Social marketers have had a head start in this way of thinking, perhaps because they so often had to do more with less.

Second, behavioral economics has had a major impact on marketing. It has allowed a window into how people make decisions -- whether to buy a certain brand of shampoo, or schedule a cancer screening. Commercial marketers are thus spending more time studying the increasingly detailed maps of human behavior that have been developed by psychologists, neuroscientists, and social scientists.

Behavioral economics has, in a remarkably short time, provided a new intellectual framework for those of us in marketing and communications. It has fostered a "culture of investigation" into human behavior and decision-making. And it is a new lingua franca for anyone working on behavior change, facilitating communication across disciplines, specialties, and orientations.

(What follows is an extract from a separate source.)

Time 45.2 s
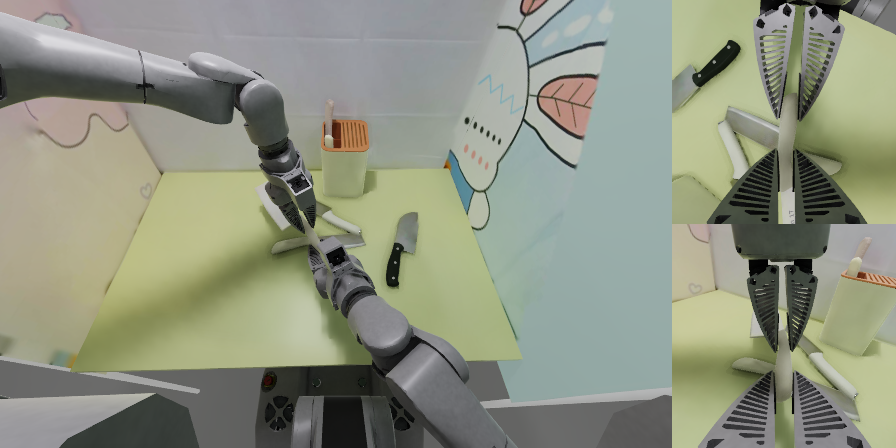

Lastly, successful marketers have become content providers. We are all functioning under a new communications model, in which a unidirectional talking to people has given way to an omni-directional conversing with people, enabled and required by social media. In today's interpersonal marketing environment, marketers are less communicators than they are conversationalists. And the hallmark of a good conversationalist is the ability to provide engaging content.

To be sure, commercial marketers can draw more from social marketing. For example, they need to develop a stronger appreciation for the power of motivation and conversation -- engaging audiences on their own terms.

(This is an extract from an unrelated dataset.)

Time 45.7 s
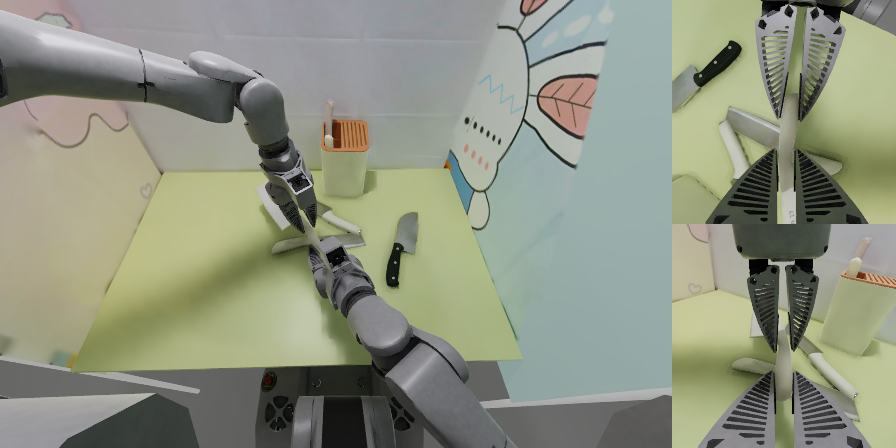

Likewise, social marketers will find it useful to behave more like commercial marketers by being more willing to take creative risks, further pushing the envelope of emotion and innovation. And they should examine more critically what it means for something to be evidence-based -- and whether too-strict an interpretation of that concept hampers innovation. An absence of data or literature should not be a reason to abandon a great idea.

I am not suggesting that we stop worrying about effectiveness. But we should not confuse it with measurement. It used to be said that if you can't measure it, you can't manage it. That's nonsense.

So often is the case that in life, as in marketing, people become closed off to new ideas. Typically, Mark Twain was spot on when he opined on the topic.

"Education consists mainly in what we have unlearned," he said.

To capitalize on the changing landscape of communications we do have to put aside some of the learning -- the orthodoxies and the conventions -- which trammels us and can prevent a "bias to action." It is this bias to action that ultimately serves a cause as well as it would do a company.

Young is the CEO of Ogilvy & Mather Worldwide. This was adapted from a speech he gave at an international conference on social marketing.